“There are 850,000 volumes in the Imperial Library at Paris. If a man were to read industriously from dawn to dark for sixty years, he would die in the first alcove. Would that some charitable soul, after losing a great deal of time among the false books and alighting upon a few true ones, which made him happy and wise, would name those which have been bridges, or ships to carry him safely over dark morasses and barren oceans, into the heart of sacred cities, into palaces and temples.”1
– Ralph Waldo Emerson
One of the significant causes of modern anxiety is the immense choice at our fingertips. Any person with modest means and intellect can effectively pursue endless opportunities. The contemporary person can travel the globe, pursue any hobby, and consume infinite information.
In this last point, I find myself in daily battle, where Dr. Eliot and his five-foot bookshelf may be my Alexander the Great, conquering the vast expanse of information and fighting the war on too much choice.
“Emerson’s wish, which is the great need and wish of thousands of earnest, ambitious people, has been fulfilled. The fulfillment is The Harvard Classics, originally marketed as Dr. Eliot’s Five-Foot Shelf of Books.”1
Dr. Eliot was the president of Harvard for over 40 years and is credited with creating the Harvard that exists today. He was considered one of the great scholars of the 19th and 20th centuries, and Theodore Roosevelt called him “the only man in the world I envy.”3 When I learned of The Harvard Classics series, I became fascinated with its existence and the potential to synthesize the world’s vast library into a single collection of the great works for a well-rounded education. I was not alone in this as Dr. Eliot was inundated with requests after mentioning in a speech that “a three-foot shelf would be sufficient to hold enough books to give a liberal education to anyone who would read them with devotion.”2 Upon further reflection and following the request of a well-known publisher, PF Collier, to publish the collection, Dr. Eliot revised his estimate from a three-foot to a five-foot shelf.
The Harvard Classics was not meant to be a collection of the best books, although the bulk would fall into that category. Instead, “the purpose of The Harvard Classics is one different from that of collections in which the editor’s aim has been to select a number of best books; it is nothing less than the purpose to present so ample and characteristic a record of the stream of the world’s thought that the observant reader’s mind shall be enriched, refined and fertilized.
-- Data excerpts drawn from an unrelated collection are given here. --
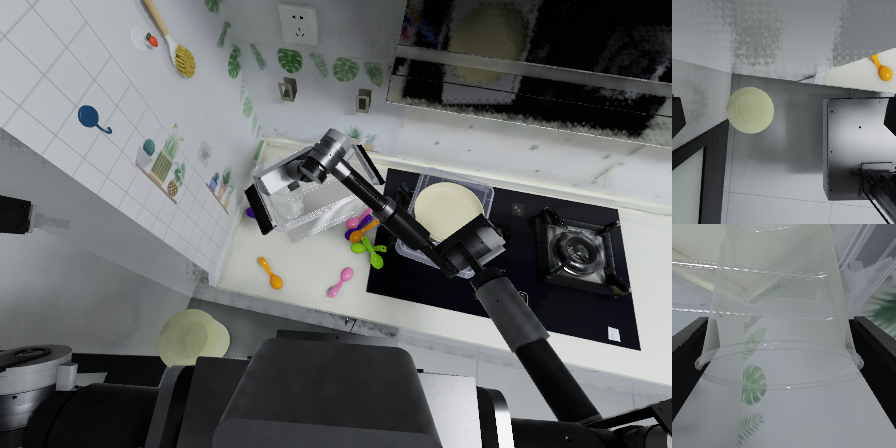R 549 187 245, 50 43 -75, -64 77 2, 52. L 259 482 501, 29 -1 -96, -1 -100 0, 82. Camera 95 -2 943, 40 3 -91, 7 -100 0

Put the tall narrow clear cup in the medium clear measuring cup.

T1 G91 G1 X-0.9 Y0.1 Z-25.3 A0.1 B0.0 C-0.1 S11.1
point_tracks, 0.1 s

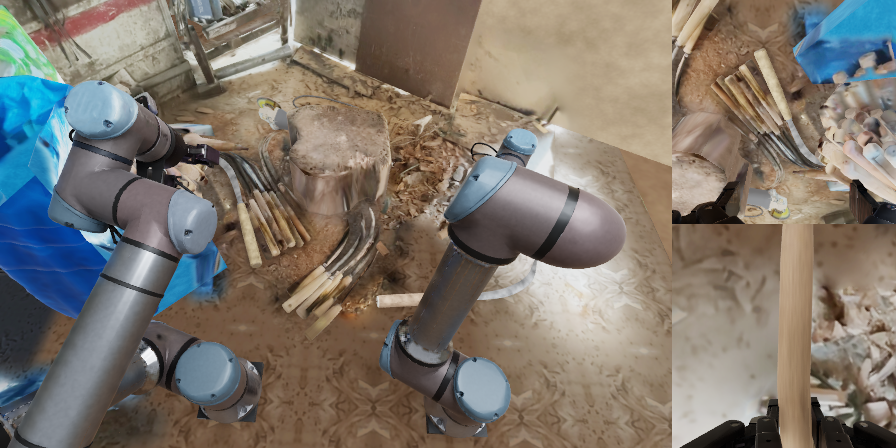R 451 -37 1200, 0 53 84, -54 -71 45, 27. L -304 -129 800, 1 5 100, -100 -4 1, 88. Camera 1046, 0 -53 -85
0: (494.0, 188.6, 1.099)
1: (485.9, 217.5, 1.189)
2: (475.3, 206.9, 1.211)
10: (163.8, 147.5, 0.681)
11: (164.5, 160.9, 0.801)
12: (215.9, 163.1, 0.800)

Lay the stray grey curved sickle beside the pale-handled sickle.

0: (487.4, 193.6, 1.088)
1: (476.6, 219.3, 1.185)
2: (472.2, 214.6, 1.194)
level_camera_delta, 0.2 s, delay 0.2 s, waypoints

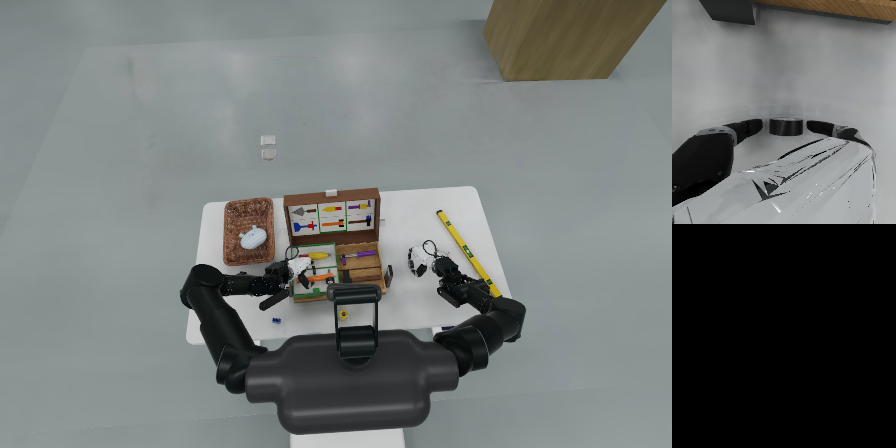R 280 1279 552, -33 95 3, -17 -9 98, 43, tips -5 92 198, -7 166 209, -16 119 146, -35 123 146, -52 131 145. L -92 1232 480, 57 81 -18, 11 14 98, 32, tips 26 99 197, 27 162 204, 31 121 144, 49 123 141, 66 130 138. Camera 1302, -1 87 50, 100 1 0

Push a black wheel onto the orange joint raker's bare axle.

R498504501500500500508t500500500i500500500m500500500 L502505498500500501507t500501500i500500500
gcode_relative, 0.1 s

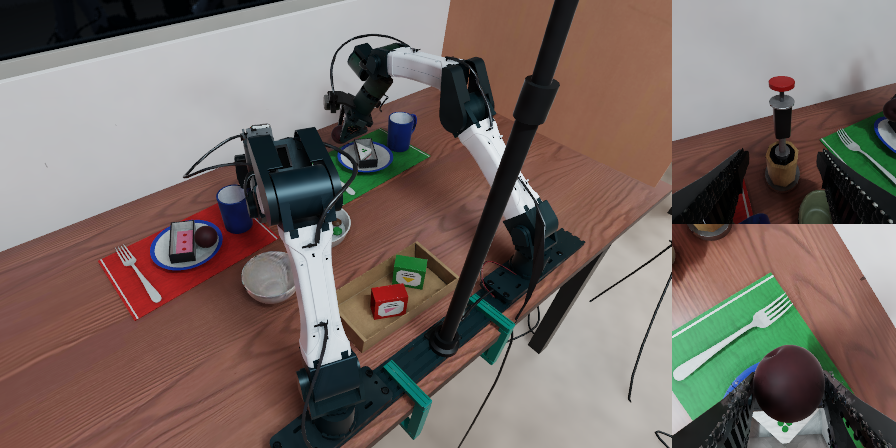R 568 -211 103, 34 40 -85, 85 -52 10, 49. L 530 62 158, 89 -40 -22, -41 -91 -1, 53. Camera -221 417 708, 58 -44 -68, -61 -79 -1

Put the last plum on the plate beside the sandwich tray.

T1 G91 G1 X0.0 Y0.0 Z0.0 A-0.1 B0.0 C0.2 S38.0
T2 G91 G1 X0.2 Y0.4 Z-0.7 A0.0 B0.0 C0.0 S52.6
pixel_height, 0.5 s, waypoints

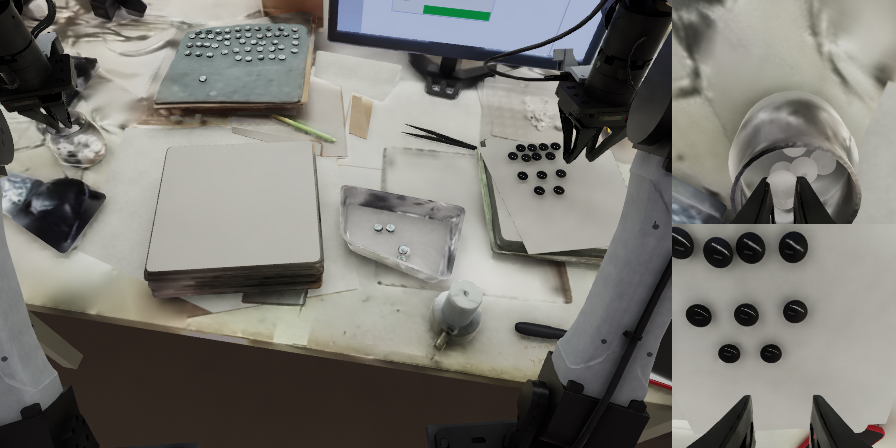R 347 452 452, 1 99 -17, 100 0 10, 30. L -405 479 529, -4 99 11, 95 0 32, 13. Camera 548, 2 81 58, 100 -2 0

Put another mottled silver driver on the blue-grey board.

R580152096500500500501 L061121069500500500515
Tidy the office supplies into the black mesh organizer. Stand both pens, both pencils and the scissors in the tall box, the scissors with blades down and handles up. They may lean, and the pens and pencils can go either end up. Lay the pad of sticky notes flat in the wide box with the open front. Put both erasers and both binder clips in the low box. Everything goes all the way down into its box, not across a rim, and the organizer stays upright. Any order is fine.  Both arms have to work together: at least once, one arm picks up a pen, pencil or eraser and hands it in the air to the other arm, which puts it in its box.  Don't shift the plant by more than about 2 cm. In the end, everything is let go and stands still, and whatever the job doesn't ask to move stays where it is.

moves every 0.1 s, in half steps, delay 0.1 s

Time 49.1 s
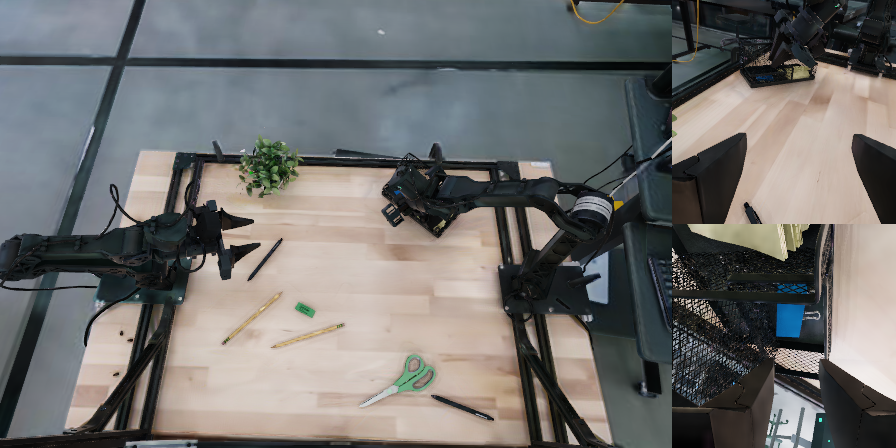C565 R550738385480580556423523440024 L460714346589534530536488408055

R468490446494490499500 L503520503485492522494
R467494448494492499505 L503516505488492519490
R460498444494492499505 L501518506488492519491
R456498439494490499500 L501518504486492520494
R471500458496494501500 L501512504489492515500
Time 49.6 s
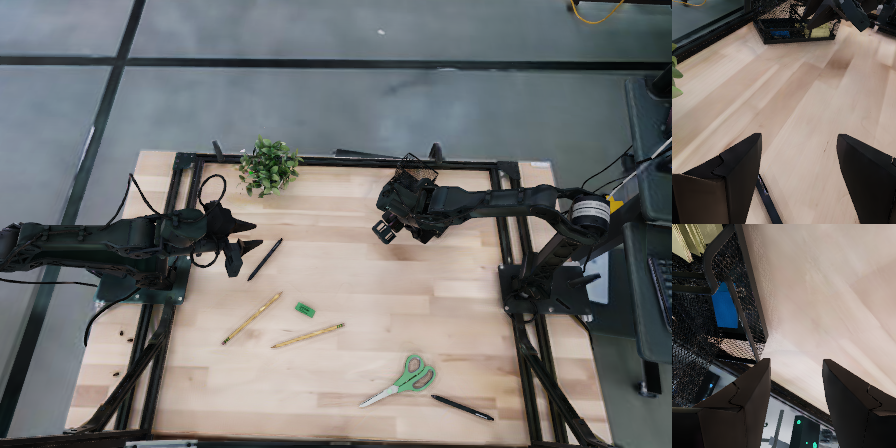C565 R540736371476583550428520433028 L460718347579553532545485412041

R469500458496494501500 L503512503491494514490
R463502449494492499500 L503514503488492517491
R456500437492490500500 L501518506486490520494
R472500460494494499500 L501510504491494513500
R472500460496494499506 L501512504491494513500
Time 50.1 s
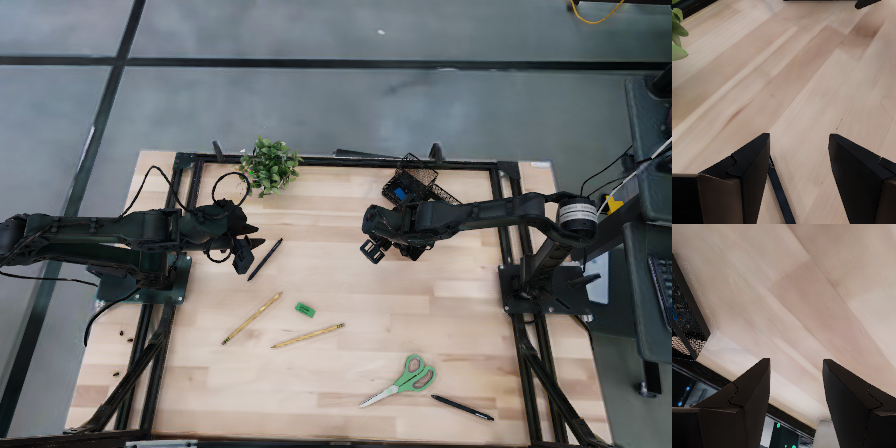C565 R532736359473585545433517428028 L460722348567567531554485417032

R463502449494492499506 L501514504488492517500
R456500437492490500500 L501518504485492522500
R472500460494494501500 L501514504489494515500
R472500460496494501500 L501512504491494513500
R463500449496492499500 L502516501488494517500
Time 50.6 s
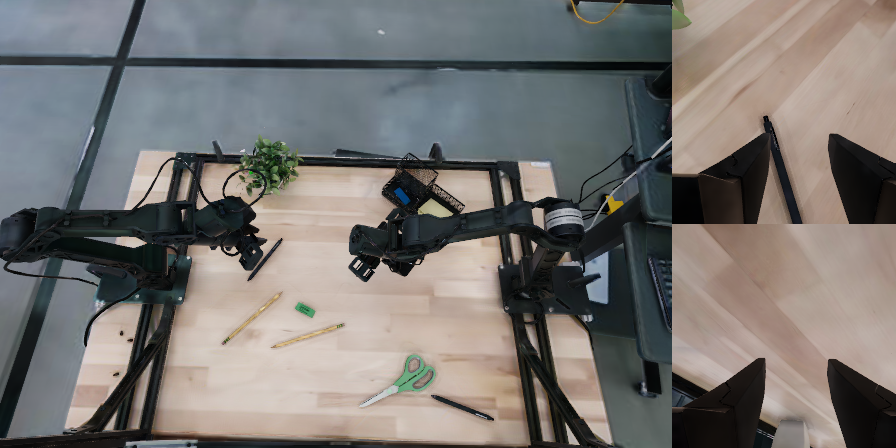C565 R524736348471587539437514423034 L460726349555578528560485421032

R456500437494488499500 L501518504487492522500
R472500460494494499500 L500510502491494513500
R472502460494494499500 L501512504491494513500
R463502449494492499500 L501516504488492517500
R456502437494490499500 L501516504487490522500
Within the limits of fifty volumes, containing about twenty-three thousand pages, [Dr. Eliot’s] task was to provide the means of obtaining such knowledge of ancient and modern literature as seemed essential to the twentieth-century idea of a cultivated man. The best acquisition of a cultivated man is a liberal frame of mind or way of thinking; but there must be added to that possession acquaintance with the prodigious store of recorded discoveries, experiences, and reflection which humanity in its intermittent and irregular progress from barbarism to civilization has acquired and laid up.”1
So now we have a collection of twenty-three thousand pages curated by one of the great American scholars, which can be purchased, thanks to the public domain, for $0.49 on Kindle. Therefore, in 25 pages a day, you can conclude an education that includes Plato, Epictetus, Marcus Aurelius, Milton, Emerson, St. Augustine, Darwin, Plutarch, Aesop, Dante, Homer, Swift, Shakespeare, Descartes, Voltaire, Machiavelli, Locke, Newton, Chaucer, Bronte, Longfellow, sacred Christian, Hebrew, Buddhist, and Hindu religious writings (and I’ve only scratched the surface) in two and a half years.
The incredible beauty of the collection is two-fold. One is that it answers the question, “what shall I read tonight? How often does that question come to all of us? Magazines, newspapers, the books of the day – all pall upon us with their deadly monotony of the commonplace. We want something to carry us out of ourselves, to take us a million miles from our humdrum existence, to stimulate our minds to fresh endeavor, to give us a new viewpoint upon our problems, to enable us to get a fresh hold upon ourselves. Then it is, that the Harvard Classics find their place.”1
The second is that “Dr. Eliot’s Five-Foot Shelf of Books free you from the personal limitations of your age, of your country, of your personal experiences; they give you access to all ages, to all countries, to all experience. They take you out of the rut of life in the town you live in and make you a citizen of the world. They offer you the companionship of the most interesting and influential men and women who have ever lived; they make it possible for you to travel without leaving home, and to have vacations without taking time from your work. They offer you – if you will only accept their gifts – friends, travel, the knowledge of life; they offer you education, the means of making your life what you want it to be.”1
So, in the same way, that Will Hunting said you could have gotten the same education as Harvard with $2 in late charges at the public library, you can receive a complete education of literature and life with $0.49 on Amazon.